When you’ve completed your practice, check in with your mind and body. Notice what feels different. When you begin adding a regular mindful movement practice to your life, it’s important to be patient–you may not see the results you expect right away. 

How to Keep Going

There are many yoga modalities available to you today. It’s not always easy to decide which one works best for you. I incorporate both restorative yoga and strengthening poses into Restore Your Core®–it’s a powerful combination of mindful movement with a deep understanding of the mechanics of pelvic floor and core function. We regularly use blocks, bolsters, and straps to help your body find better alignment without tension. 

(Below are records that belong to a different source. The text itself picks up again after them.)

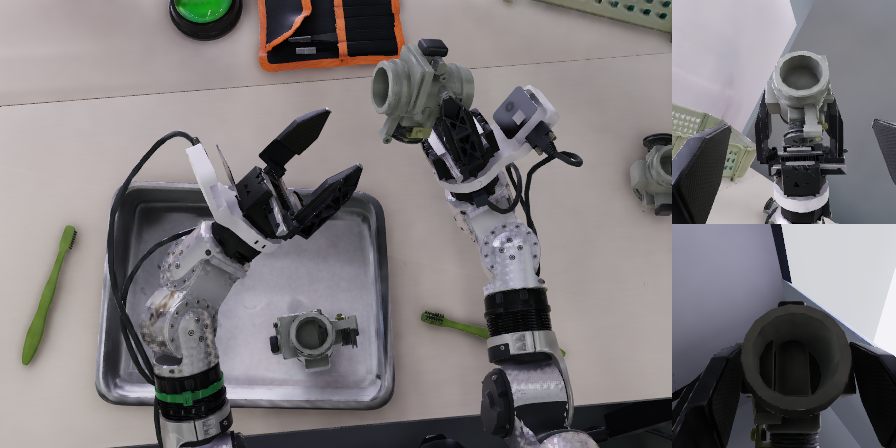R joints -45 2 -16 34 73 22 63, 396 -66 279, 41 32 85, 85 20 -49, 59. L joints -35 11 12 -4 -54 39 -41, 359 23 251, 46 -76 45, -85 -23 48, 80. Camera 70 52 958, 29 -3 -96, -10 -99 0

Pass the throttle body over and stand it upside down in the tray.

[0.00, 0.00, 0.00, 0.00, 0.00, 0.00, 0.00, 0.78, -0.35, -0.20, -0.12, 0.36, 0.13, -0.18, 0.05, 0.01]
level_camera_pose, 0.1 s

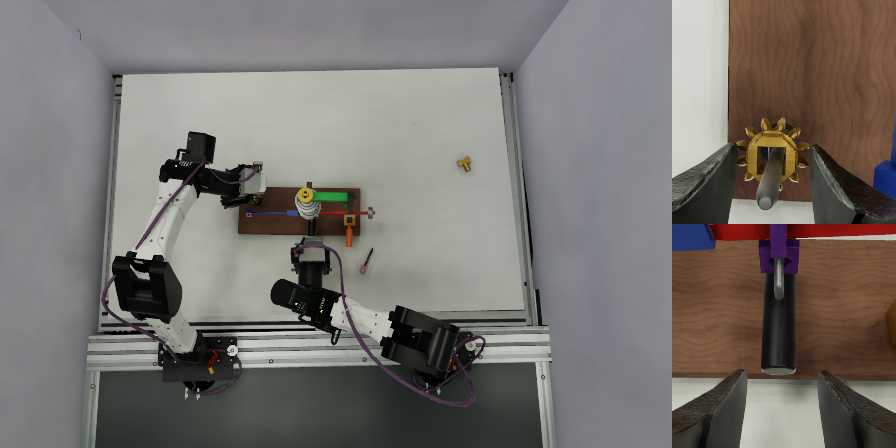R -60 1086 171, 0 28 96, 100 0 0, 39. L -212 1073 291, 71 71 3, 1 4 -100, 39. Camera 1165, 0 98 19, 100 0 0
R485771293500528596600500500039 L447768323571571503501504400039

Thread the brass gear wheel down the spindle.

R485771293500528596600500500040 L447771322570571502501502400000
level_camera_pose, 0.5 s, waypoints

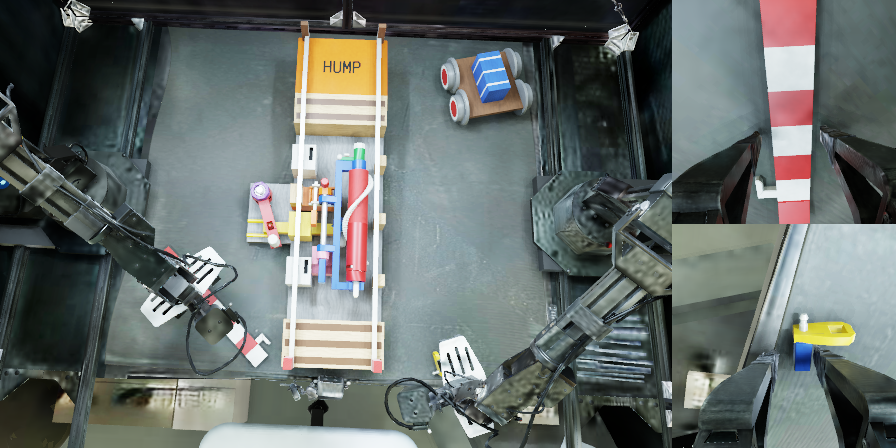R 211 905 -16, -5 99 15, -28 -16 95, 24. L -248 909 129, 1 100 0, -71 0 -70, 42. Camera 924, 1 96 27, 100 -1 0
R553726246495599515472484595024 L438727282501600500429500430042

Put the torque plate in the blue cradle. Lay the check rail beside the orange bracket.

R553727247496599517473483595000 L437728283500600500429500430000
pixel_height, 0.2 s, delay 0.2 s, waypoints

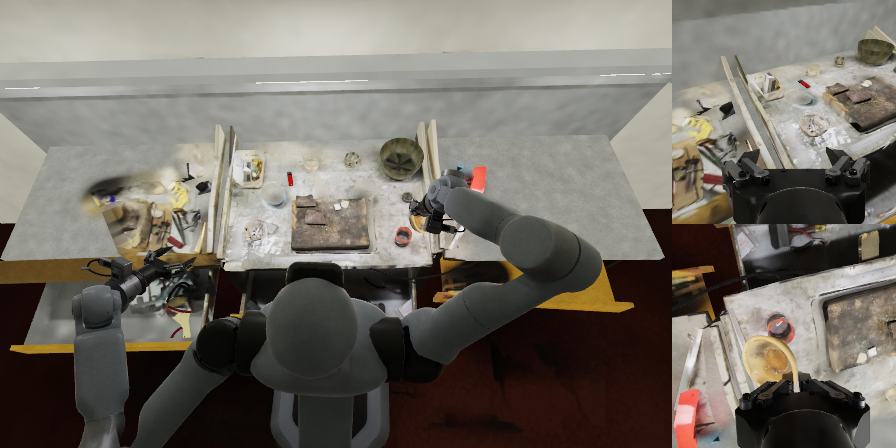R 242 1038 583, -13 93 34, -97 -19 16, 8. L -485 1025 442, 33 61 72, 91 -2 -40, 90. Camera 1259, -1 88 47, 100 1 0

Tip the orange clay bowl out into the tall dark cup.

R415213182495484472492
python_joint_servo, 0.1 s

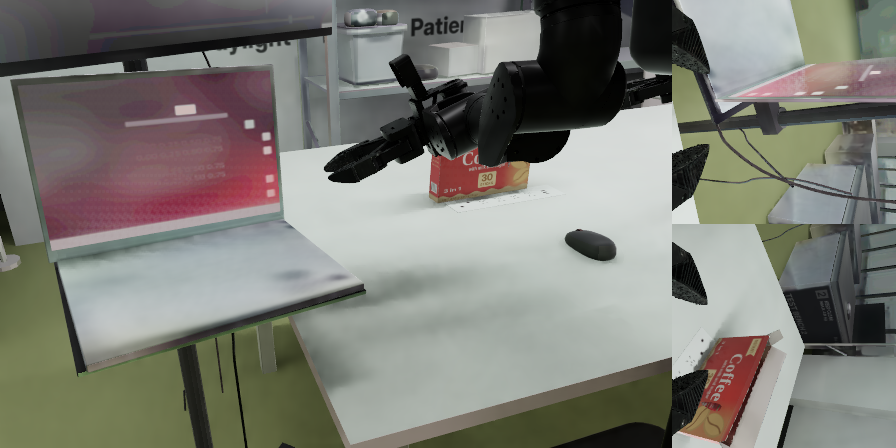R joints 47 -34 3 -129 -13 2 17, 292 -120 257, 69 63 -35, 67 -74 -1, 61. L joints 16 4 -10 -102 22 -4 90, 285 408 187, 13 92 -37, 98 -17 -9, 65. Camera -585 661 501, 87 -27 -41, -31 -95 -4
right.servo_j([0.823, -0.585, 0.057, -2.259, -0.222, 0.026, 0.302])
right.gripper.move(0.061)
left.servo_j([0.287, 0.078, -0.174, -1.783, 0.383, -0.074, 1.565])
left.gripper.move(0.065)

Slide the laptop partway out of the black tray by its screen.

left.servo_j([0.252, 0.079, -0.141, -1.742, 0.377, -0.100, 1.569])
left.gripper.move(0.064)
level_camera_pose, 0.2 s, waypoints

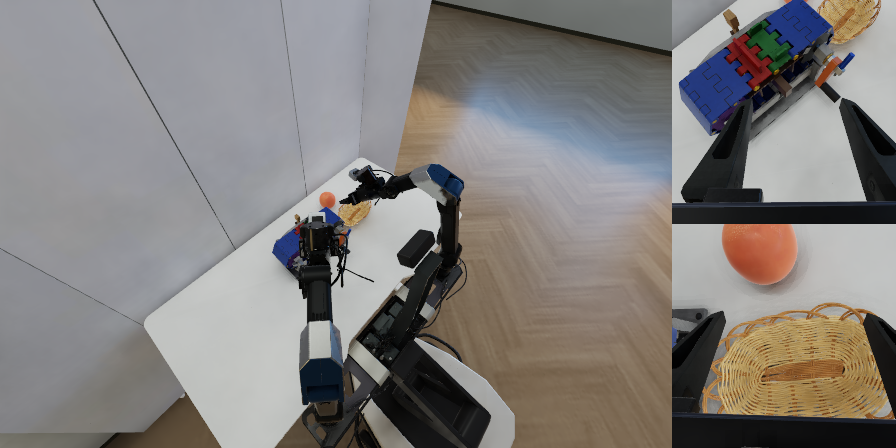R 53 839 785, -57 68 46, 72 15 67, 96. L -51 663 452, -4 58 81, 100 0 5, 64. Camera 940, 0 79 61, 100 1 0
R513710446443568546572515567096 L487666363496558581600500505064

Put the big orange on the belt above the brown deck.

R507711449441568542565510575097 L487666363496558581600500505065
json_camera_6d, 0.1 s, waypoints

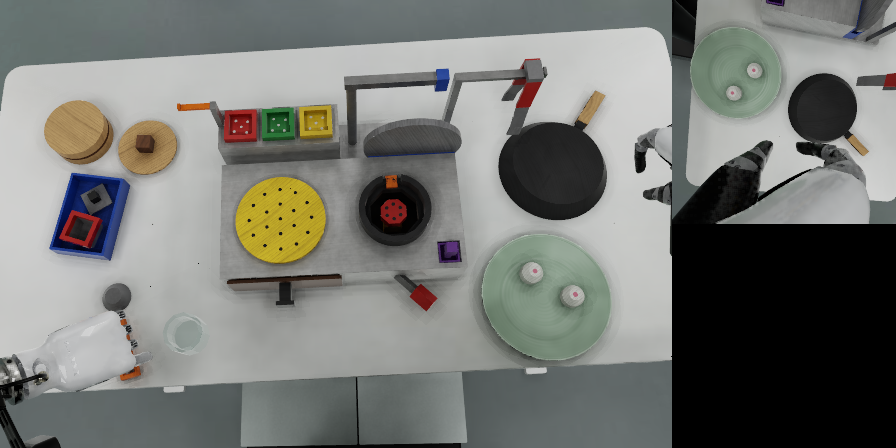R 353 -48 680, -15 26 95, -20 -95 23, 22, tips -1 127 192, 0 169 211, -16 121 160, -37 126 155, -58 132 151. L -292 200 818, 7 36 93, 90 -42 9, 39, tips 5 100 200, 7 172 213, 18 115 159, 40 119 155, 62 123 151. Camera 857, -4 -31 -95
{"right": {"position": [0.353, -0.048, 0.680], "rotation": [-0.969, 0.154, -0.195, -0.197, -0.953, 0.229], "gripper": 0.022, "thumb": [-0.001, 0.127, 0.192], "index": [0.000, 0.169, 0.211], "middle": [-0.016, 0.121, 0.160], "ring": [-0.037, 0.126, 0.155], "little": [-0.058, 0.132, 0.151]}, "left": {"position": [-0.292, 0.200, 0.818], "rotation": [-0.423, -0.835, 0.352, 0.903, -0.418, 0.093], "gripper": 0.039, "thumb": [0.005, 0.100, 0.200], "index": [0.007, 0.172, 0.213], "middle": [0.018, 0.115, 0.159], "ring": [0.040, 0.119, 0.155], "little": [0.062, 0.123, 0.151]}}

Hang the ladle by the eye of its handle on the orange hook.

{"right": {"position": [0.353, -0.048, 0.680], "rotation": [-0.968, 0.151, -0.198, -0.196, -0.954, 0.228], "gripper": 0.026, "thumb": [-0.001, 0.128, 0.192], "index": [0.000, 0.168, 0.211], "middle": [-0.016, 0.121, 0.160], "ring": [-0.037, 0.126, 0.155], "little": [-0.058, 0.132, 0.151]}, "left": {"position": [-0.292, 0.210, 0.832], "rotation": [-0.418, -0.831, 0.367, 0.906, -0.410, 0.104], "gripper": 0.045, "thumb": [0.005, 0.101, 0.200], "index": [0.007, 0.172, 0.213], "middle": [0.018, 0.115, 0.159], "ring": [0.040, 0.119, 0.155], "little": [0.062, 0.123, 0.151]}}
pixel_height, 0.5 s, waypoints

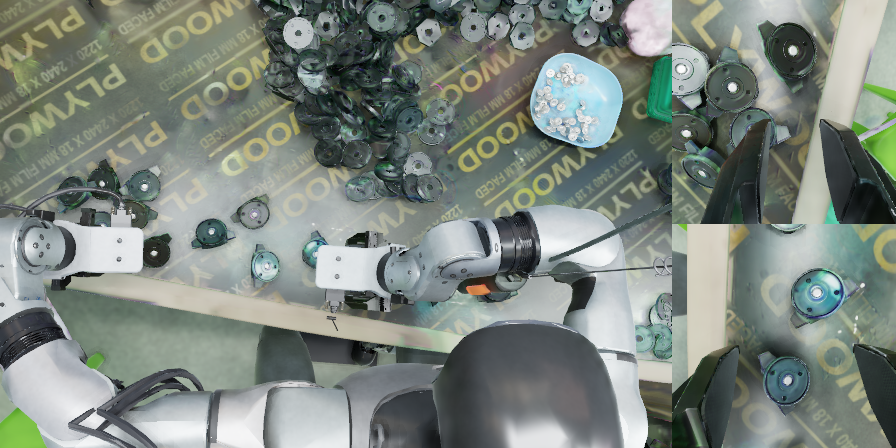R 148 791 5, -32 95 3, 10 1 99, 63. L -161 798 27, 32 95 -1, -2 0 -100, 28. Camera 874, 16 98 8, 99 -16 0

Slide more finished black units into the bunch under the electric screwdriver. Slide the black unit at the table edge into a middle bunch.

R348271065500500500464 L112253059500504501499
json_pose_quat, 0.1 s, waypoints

Beyond the physical benefits, practicing yoga encourages self-reflection, self-acceptance, and self-compassion, and may help you cultivate a deeper, kinder relationship with your body. And that’s always my goal with Restore Your Core®.

If you are looking for a program designed to release stress in your body, restore your body’s natural function, and encourage better posture and body alignment, then consider looking into our 12-week program. We’d love to have you! Connect with over 10,000 other people who are getting curious about their bodies, managing their core and pelvic floor injuries, and celebrating intentional progress and healing!

FAQ

1. Can yoga help me with core and pelvic floor problems?

Yes! Yoga can significantly benefit your core and pelvic floor health by integrating mindful movement, strengthening exercises, and breath work, which can improve muscle tone, stability, and function.

2. What is the philosophy behind yoga, and why is it relevant to physical exercise?

Yoga originated from practices aimed at uniting the body, soul, and mind. Its philosophy, as described in the Yoga Sutras, includes eight limbs, with the first two focusing on principles of living, such as non-harming and self-knowledge. Understanding this philosophy helps practitioners connect deeply with their bodies and minds, enhancing their yoga practice beyond just physical exercise.tervention.

3. How does yoga contribute to overall well-being?

Beyond the benefits that any form of exercise provides, yoga has been shown to reduce anxiety, depression, stress, and inflammation in the body. If you participate in group yoga classes, the connections you make with your fellow students can be life-long.

4. What should I look for in a yoga class?

You might want to experiment with several of the different styles of yoga that are available. The pacing and cueing of the class matter; you’ll want a class that feels easy to follow along with, instead of one where you don’t know which part is moving. Make sure that your instructor has a good sense of how to adapt the movements you’re making for the individual bodies in the room.